Furthermore, it remains obvious that even our best specific models require vastly more training (number of examples + time) and energy than a human or animal to reach similar performance, wherever comparable. This may be due to the 'hidden' learning that has been happening in the millions of years of evolution that are encoded in any living being today, but it may also be that we are missing some fundamental advancements in the act of learning itself




The Turing is not about intelligence, it's about being able to credibly ape humans. You don't need to be able to credibly describe what it's like to fall from a bike or to fall in love in order to be intelligent... But you have to in order to pass a Turing test.
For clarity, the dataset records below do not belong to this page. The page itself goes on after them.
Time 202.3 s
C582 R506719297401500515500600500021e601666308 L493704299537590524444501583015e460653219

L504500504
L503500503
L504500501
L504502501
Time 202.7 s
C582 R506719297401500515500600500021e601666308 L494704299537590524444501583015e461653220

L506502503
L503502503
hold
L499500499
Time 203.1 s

The first chat bots that I remember claiming to have passed the Turing test were actually credibly dumb (mimicking a teenage, non-native English speaker with deliberate grammar mistakes to paper over misunderstandings).
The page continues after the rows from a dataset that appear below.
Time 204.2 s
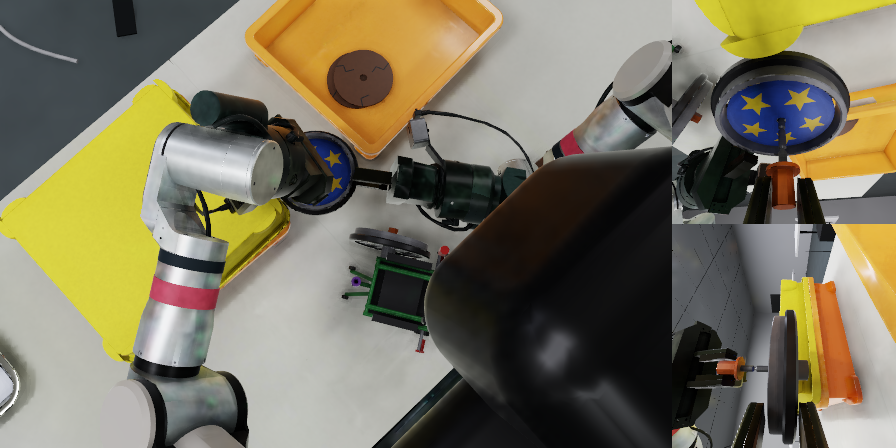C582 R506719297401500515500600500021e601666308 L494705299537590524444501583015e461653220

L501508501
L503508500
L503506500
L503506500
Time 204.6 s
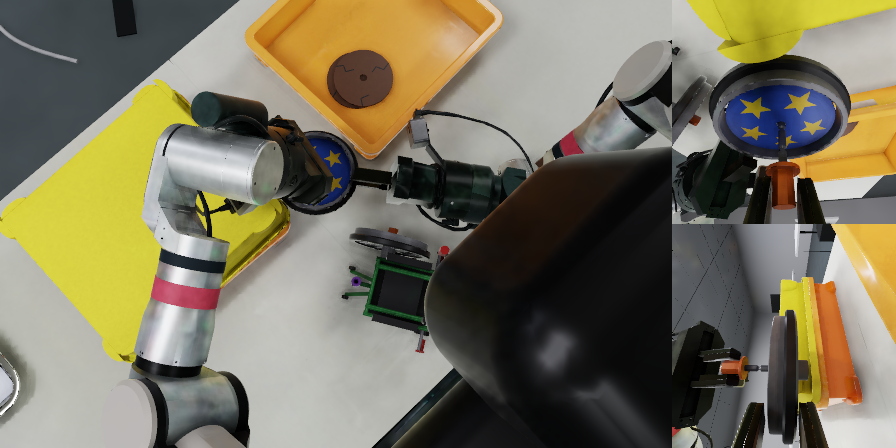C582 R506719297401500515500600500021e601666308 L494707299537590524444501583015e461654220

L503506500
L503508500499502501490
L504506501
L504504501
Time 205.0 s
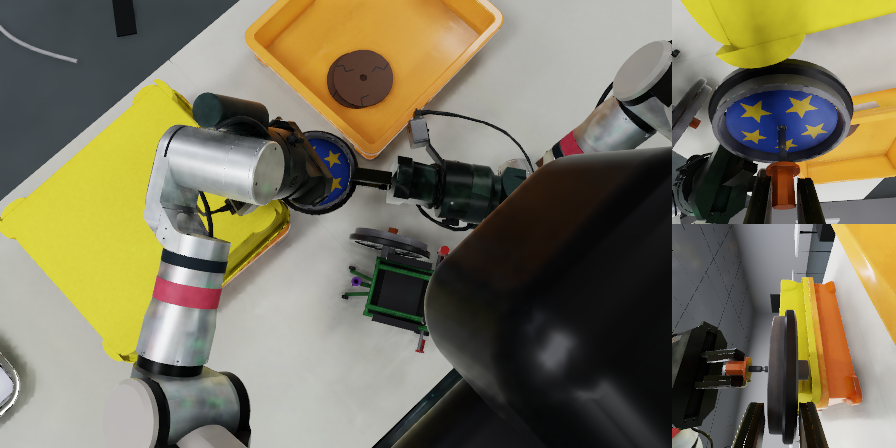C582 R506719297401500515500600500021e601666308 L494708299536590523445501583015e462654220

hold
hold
The Turing test ('the imitation game') was designed as an objective way to answer the question 'can this machine think'. The fact that it can be gamed by feigning stupidity or bad language skills is a weakness of the specifics of the test perhaps, but not the idea in principle.

Instead, the idea is to have an open-ended conversation with the machine, to explore its ability to display general human-level intelligence. It's true that intelligence in general is far more broad (after all, an ant colony would not even begin to pass the Turing test, but it still possesses general intelligence in a way that no AI does yet.

Building an artificial ant colony (or even 1 artificial ant that lives in a real colony) with all of the problem-solving abilities of a real one would still be a monumental achievement in AI. I think there is even hope that if we could do that, advancing to human level intelligence and beyond would be just around the corner, though that remains to be seen.


Insect-level intelligence in robots would already be extremely dangerous IMO.

Especially if they were equipped with reasonable models of our "fast thinking" pathways, which aren't that smart to begin with and are already easily gamed by bots on the Web.